Bendigo Health's $630M expansion transforms the city's healthcare capacity
The largest public investment in Bendigo's history is reshaping the city's healthcare infrastructure.
2 min read
The largest public investment in Bendigo's history is reshaping the city's healthcare infrastructure.
2 min read
The $630 million expansion of the Bendigo Health campus — which will, on completion in 2027, more than double the hospital's capacity and add clinical services that central Victoria has never had locally — has passed the halfway point of its construction program, with the new cancer centre structure completed and the expanded emergency department fit-out underway following the resolution of procurement delays that affected specialist medical equipment delivery schedules in the project's first half.

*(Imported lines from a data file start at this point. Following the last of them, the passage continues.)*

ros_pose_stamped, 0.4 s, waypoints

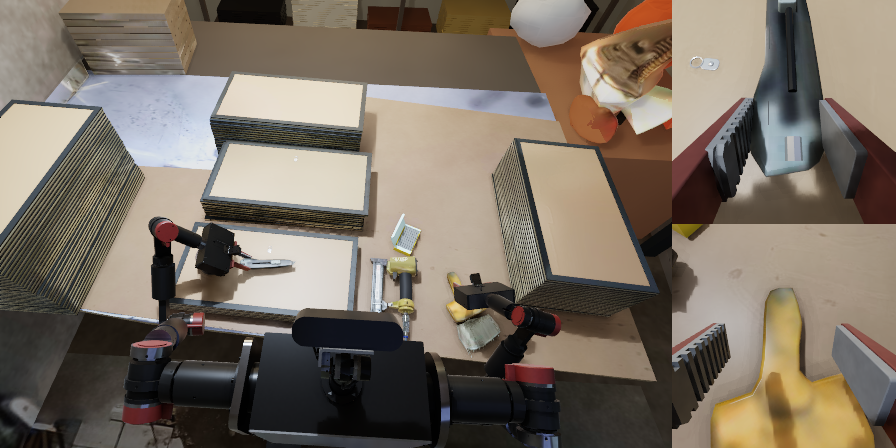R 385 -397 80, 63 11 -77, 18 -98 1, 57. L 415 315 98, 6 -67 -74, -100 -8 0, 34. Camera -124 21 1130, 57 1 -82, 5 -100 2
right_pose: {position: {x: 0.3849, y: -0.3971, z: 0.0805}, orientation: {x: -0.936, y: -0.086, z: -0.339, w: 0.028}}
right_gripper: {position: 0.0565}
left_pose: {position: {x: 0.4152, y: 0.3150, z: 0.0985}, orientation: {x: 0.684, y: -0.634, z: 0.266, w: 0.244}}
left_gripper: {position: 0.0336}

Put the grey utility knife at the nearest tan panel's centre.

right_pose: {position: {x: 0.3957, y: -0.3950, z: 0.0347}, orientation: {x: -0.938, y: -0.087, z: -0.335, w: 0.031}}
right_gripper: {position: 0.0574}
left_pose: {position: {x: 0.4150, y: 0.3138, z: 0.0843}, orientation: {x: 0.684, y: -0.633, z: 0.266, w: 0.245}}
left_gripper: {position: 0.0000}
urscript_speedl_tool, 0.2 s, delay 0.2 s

Bendigo Health chief executive Peter Faulkner described the expansion as "a generational investment in the health of people across central Victoria," noting that the new oncology services, expanded surgical capacity, and improved specialist outpatient facilities would eliminate or substantially reduce the need for patients in the Loddon Mallee region to travel to Melbourne for treatments that the expanded Bendigo campus will be able to provide locally.
The construction program has generated approximately $180 million in procurement for Victorian and central Victorian businesses over the first three years, with the project's local content strategy having directed significant shares of civil, mechanical, and electrical subcontracting to Bendigo and regional Victorian businesses. Several Bendigo construction businesses report that the hospital project has been their largest single construction contract and has enabled workforce and capability growth that will position them for further major project work after the hospital expansion is complete.
The clinical workforce recruitment program for the expanded hospital is underway, with Bendigo Health having secured commitments from specialist medical practitioners in oncology, cardiology, and surgical disciplines to establish or expand their Bendigo practice alongside the expanded hospital infrastructure. The medical workforce that relocates to Bendigo to support the expanded services will add professional household incomes to the local economy that flow through the retail, hospitality, property, and professional services sectors.
Deakin University's School of Medicine partnership with Bendigo Health provides clinical training placements for medical graduates who are completing their clinical year in Bendigo, creating a talent pipeline that the expanded hospital is expected to benefit from as some of the placement graduates make Bendigo their preferred practice location after graduation.
This article was compiled by AI from the sources linked above and screened before publishing. See our editorial standards.